Enhancing the Utility of Privacy-Preserving Cancer Classification using Synthetic Data

TL;DR

This work tackles privacy concerns in deep learning for breast cancer detection from mammography by evaluating two privacy preserving strategies: differentially private stochastic gradient descent (DP-SGD) and training on synthetic data generated by a malignancy conditioned GAN (MCGAN). A Swin Transformer classifier is used to perform mass malignancy classification on patch-based mammography data, with rigorous experiments across internal and external test sets. The study demonstrates that synthetic data can improve privacy-utility tradeoffs under DP constraints and that pretraining on synthetic data followed by DP fine-tuning yields robust gains, achieving up to about 0.74 in AUPRC under a private setting. Overall, the results support the clinical viability of private high-utility deep diagnostic models and highlight directions for sharpening privacy guarantees through DP training of generators and diffusion-based synthesis.

Abstract

Deep learning holds immense promise for aiding radiologists in breast cancer detection. However, achieving optimal model performance is hampered by limitations in availability and sharing of data commonly associated to patient privacy concerns. Such concerns are further exacerbated, as traditional deep learning models can inadvertently leak sensitive training information. This work addresses these challenges exploring and quantifying the utility of privacy-preserving deep learning techniques, concretely, (i) differentially private stochastic gradient descent (DP-SGD) and (ii) fully synthetic training data generated by our proposed malignancy-conditioned generative adversarial network. We assess these methods via downstream malignancy classification of mammography masses using a transformer model. Our experimental results depict that synthetic data augmentation can improve privacy-utility tradeoffs in differentially private model training. Further, model pretraining on synthetic data achieves remarkable performance, which can be further increased with DP-SGD fine-tuning across all privacy guarantees. With this first in-depth exploration of privacy-preserving deep learning in breast imaging, we address current and emerging clinical privacy requirements and pave the way towards the adoption of private high-utility deep diagnostic models. Our reproducible codebase is publicly available at https://github.com/RichardObi/mammo_dp.
Paper Structure (8 sections, 2 equations, 2 figures, 1 table)

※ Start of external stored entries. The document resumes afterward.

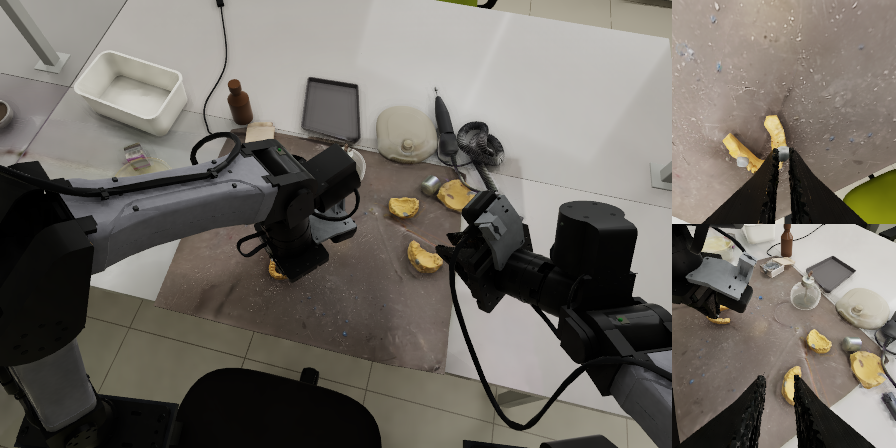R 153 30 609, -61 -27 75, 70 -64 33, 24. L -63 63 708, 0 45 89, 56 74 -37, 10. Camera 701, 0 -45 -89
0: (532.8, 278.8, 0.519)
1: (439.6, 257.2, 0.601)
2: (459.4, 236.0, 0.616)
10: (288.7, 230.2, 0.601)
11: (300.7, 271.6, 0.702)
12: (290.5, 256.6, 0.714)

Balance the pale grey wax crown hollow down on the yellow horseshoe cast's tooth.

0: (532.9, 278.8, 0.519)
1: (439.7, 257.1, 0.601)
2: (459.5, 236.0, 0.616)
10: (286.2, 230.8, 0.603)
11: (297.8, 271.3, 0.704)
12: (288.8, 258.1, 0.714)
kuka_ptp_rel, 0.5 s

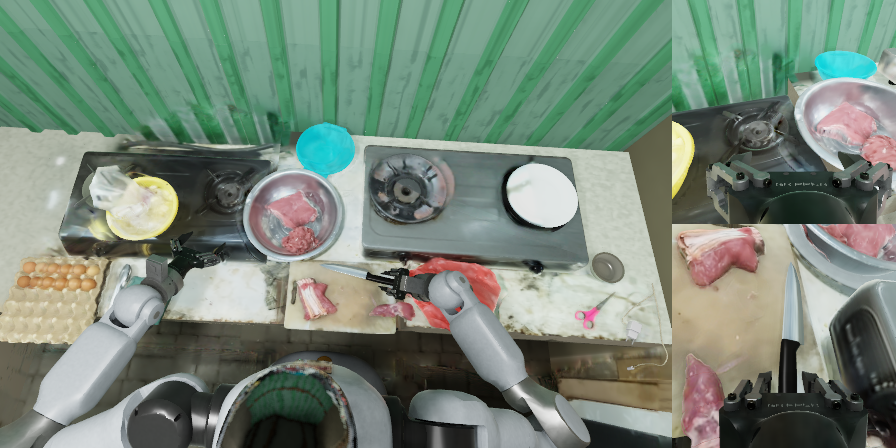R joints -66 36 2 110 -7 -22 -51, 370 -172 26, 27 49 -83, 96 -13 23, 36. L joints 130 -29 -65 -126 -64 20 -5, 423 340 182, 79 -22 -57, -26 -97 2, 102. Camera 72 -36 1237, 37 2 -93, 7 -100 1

This paper contains 8 sections, 2 equations, 2 figures, 1 table.

Figures (2)

  • Figure 1: Overview of our privacy-preserving deep learning pipeline and malignancy-conditioned generative adversarial network (MCGAN).
  • Figure 2: Qualitative and quantitative synthesis results: Images are randomly selected malignant and benign real (CBIS-DDSM Lee2017) and MCGAN-generated masses. ImageNet deng2009imagenet and RadImageNet osuala2023mediganmei2022radimagenet based FID heusel2017gans and FRD osuala2024towards scores are reported as mean $\pm$ standard deviation based on 3 subsets randomly sampled per patient (N$_{\mathrm{real}}\approx360$, N$_{\mathrm{syn}}\approx3240$). Row 4 indicates an BCDR-basedlopez2012bcdr upper bound for comparison with synthetic data metrics in row 1.